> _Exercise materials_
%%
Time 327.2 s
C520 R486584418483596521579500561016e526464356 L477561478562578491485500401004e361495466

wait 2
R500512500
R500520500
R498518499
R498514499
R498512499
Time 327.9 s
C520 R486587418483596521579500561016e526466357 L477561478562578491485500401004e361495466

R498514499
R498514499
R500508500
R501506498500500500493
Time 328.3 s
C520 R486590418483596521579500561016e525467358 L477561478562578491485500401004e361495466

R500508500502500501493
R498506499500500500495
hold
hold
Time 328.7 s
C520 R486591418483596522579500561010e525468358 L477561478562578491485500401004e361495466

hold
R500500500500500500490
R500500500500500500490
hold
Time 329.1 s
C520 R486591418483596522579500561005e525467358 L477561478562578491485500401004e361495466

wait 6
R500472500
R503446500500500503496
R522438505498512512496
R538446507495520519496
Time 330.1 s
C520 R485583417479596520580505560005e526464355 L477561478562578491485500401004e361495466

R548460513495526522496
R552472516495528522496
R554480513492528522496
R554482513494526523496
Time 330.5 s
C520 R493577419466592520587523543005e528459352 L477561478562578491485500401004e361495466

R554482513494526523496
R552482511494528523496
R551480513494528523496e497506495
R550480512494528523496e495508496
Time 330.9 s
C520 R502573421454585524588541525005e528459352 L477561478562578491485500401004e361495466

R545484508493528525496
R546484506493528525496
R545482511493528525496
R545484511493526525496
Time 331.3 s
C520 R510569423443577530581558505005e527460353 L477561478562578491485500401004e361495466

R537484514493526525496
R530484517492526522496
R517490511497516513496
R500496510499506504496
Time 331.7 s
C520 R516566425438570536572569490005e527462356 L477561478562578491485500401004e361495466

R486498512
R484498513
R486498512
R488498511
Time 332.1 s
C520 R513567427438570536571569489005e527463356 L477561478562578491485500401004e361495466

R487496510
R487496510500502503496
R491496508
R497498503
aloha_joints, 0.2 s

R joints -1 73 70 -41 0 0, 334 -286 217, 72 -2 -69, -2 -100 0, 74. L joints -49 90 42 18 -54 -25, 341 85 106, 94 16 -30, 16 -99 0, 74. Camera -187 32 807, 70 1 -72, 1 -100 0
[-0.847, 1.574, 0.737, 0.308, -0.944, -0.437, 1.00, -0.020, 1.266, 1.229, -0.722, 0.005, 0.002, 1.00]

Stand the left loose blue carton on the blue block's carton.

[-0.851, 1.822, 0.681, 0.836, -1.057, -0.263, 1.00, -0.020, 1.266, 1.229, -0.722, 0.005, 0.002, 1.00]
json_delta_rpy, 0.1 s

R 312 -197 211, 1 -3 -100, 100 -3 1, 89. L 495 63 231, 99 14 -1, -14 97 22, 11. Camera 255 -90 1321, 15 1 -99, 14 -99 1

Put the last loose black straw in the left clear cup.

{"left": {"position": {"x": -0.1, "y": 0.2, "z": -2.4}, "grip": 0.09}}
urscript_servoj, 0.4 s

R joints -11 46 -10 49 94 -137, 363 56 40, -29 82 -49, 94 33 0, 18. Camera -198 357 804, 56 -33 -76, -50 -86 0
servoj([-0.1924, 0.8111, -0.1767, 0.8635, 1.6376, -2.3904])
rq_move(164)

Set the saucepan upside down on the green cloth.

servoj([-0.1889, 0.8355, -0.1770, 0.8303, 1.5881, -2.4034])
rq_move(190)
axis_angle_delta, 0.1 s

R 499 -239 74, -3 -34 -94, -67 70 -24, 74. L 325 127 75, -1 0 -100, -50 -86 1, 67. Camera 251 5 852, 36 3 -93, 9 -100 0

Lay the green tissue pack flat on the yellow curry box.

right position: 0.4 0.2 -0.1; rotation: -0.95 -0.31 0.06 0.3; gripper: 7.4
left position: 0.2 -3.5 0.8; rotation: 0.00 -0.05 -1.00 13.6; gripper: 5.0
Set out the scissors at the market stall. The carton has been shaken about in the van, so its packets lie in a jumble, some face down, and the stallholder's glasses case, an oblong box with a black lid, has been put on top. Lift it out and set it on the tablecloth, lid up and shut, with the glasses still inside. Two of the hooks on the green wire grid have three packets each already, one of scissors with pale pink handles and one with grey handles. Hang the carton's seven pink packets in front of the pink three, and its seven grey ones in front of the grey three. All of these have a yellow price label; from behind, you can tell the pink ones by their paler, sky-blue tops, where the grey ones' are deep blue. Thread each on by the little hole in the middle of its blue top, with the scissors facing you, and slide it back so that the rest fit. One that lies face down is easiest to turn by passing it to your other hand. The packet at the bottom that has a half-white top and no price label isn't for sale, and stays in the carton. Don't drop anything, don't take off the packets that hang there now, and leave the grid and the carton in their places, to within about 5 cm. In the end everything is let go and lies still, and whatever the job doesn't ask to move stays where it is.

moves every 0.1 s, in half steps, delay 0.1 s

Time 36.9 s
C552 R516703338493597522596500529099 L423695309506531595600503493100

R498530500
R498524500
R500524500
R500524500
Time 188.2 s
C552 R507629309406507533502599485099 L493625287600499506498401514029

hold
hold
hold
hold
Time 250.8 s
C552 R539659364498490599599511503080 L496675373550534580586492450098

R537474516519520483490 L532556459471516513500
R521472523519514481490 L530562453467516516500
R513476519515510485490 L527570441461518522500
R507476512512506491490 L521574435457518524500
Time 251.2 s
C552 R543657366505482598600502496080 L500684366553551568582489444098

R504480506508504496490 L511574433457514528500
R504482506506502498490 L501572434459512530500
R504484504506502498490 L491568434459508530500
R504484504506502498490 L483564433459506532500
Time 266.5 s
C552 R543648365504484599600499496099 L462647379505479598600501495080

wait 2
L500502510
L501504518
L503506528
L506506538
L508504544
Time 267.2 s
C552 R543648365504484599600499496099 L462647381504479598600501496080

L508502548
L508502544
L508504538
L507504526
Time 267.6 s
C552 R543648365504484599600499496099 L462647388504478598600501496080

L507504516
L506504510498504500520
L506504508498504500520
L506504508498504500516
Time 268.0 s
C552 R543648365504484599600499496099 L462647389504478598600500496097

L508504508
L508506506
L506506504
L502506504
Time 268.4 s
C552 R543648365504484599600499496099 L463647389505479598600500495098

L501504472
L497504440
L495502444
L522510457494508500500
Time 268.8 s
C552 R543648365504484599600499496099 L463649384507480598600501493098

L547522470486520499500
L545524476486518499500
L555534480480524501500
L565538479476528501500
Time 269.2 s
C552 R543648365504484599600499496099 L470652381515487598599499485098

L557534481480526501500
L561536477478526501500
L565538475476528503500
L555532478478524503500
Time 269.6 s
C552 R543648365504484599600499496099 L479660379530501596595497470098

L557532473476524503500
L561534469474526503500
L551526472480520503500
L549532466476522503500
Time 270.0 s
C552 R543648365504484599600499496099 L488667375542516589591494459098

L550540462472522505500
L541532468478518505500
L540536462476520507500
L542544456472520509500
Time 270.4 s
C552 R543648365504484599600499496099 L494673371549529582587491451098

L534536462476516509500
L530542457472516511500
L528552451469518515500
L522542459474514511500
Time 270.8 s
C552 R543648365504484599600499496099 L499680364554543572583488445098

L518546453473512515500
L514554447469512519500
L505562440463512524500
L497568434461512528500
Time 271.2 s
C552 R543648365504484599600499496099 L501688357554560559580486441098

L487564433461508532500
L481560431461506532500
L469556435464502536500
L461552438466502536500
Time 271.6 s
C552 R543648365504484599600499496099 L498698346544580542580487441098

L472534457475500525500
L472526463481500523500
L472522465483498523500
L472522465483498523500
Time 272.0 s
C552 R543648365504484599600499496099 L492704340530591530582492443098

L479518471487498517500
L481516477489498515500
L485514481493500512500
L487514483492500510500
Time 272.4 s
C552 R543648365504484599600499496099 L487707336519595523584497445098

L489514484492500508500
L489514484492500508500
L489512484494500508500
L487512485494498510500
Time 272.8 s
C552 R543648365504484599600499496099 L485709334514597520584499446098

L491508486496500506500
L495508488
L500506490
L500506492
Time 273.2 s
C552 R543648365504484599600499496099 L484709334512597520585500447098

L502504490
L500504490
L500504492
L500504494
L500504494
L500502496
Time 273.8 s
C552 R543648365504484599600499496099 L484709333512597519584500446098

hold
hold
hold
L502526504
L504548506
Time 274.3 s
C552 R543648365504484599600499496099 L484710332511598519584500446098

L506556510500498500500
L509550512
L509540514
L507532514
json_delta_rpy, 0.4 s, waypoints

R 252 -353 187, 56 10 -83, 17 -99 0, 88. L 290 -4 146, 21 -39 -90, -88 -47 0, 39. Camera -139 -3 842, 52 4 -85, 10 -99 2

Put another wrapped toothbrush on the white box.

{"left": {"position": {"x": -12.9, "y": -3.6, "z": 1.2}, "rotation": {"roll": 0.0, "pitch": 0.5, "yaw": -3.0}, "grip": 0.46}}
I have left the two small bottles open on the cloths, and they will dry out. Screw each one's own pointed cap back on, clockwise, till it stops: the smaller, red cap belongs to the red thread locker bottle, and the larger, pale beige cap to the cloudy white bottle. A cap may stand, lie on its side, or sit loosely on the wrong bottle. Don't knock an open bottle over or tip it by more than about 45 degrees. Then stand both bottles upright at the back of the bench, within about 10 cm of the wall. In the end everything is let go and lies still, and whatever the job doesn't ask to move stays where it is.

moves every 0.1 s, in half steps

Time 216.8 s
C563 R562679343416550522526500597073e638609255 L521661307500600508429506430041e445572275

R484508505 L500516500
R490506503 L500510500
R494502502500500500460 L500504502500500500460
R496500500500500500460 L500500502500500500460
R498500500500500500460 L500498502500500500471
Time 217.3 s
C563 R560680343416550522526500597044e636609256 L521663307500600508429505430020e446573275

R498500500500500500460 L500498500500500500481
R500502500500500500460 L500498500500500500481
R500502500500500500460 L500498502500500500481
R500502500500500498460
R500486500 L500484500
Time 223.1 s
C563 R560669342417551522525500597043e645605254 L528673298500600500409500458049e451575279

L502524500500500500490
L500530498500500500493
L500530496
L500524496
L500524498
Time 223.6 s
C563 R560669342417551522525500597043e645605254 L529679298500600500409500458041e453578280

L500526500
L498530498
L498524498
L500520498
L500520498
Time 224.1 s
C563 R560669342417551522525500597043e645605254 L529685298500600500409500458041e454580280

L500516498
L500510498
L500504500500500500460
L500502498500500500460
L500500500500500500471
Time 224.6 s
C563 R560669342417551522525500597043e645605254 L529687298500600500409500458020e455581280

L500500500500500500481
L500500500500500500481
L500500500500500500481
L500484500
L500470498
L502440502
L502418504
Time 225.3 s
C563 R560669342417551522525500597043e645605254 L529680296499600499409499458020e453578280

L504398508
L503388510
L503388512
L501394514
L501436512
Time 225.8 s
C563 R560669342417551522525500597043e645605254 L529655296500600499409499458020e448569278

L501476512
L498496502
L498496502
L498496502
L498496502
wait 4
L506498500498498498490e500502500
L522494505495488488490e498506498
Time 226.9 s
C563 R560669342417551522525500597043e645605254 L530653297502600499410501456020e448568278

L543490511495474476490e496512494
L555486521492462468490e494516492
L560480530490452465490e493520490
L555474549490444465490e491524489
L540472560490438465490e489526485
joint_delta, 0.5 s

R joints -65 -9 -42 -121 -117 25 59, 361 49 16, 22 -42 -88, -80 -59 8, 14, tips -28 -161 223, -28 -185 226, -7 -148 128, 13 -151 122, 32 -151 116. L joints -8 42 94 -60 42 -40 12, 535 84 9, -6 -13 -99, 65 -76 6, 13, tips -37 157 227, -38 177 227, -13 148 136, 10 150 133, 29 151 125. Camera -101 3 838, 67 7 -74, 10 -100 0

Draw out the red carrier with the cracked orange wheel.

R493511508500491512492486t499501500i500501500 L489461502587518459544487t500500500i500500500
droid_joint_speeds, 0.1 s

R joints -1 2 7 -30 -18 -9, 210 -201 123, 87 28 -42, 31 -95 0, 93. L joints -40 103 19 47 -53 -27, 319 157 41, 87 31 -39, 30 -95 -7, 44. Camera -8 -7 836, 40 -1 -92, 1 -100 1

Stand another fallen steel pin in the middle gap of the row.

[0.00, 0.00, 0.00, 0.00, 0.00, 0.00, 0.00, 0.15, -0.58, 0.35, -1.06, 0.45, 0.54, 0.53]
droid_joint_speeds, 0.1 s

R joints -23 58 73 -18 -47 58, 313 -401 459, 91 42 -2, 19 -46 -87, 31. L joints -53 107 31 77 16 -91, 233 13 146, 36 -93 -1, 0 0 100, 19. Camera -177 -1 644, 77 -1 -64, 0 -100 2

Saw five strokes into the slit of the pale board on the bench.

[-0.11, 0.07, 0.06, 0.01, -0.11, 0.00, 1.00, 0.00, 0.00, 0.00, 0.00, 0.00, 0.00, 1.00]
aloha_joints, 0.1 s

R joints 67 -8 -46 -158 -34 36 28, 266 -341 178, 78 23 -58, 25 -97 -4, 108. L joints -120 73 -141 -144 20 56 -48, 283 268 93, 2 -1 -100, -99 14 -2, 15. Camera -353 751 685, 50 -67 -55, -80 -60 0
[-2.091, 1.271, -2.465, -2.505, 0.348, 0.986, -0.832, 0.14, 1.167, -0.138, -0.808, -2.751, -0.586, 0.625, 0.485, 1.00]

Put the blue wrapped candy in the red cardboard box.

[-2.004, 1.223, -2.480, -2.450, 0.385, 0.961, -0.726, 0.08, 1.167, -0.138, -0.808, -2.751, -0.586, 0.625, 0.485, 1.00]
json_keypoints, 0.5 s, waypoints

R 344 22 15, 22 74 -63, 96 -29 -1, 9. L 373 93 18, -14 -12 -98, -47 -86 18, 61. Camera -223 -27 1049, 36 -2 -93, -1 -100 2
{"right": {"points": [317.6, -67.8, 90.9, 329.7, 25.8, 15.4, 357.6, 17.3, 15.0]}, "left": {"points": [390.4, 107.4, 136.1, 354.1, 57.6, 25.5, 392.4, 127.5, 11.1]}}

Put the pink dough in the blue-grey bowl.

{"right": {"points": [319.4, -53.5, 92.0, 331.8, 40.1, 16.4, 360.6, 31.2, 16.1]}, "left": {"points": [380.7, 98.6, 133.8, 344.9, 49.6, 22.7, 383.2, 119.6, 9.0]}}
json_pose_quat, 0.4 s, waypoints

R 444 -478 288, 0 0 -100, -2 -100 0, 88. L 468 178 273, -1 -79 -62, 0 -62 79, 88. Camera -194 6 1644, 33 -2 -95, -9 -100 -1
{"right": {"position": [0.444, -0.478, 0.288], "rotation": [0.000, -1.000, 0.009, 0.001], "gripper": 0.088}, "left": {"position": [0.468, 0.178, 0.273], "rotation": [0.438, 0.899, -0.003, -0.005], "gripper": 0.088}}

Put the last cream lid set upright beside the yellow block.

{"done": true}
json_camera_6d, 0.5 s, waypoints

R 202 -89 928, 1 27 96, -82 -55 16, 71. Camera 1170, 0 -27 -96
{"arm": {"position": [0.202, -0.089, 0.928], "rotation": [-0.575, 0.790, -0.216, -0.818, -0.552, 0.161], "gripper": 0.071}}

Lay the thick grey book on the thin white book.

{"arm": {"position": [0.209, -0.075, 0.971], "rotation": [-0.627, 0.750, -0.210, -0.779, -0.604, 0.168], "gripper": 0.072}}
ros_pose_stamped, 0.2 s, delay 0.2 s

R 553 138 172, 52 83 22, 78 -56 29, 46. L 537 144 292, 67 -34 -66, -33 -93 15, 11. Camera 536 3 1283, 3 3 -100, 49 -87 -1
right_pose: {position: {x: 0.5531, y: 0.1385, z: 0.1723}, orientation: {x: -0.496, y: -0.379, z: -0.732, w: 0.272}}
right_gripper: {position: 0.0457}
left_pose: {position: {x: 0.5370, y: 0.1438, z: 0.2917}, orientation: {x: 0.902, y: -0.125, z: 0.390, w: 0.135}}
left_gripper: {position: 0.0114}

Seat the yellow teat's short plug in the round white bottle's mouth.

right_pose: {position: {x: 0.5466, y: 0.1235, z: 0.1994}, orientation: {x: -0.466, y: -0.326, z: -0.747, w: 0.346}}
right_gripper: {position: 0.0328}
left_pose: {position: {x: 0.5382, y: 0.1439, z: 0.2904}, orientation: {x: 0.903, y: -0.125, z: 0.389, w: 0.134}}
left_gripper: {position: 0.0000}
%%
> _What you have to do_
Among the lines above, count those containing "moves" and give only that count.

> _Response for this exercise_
2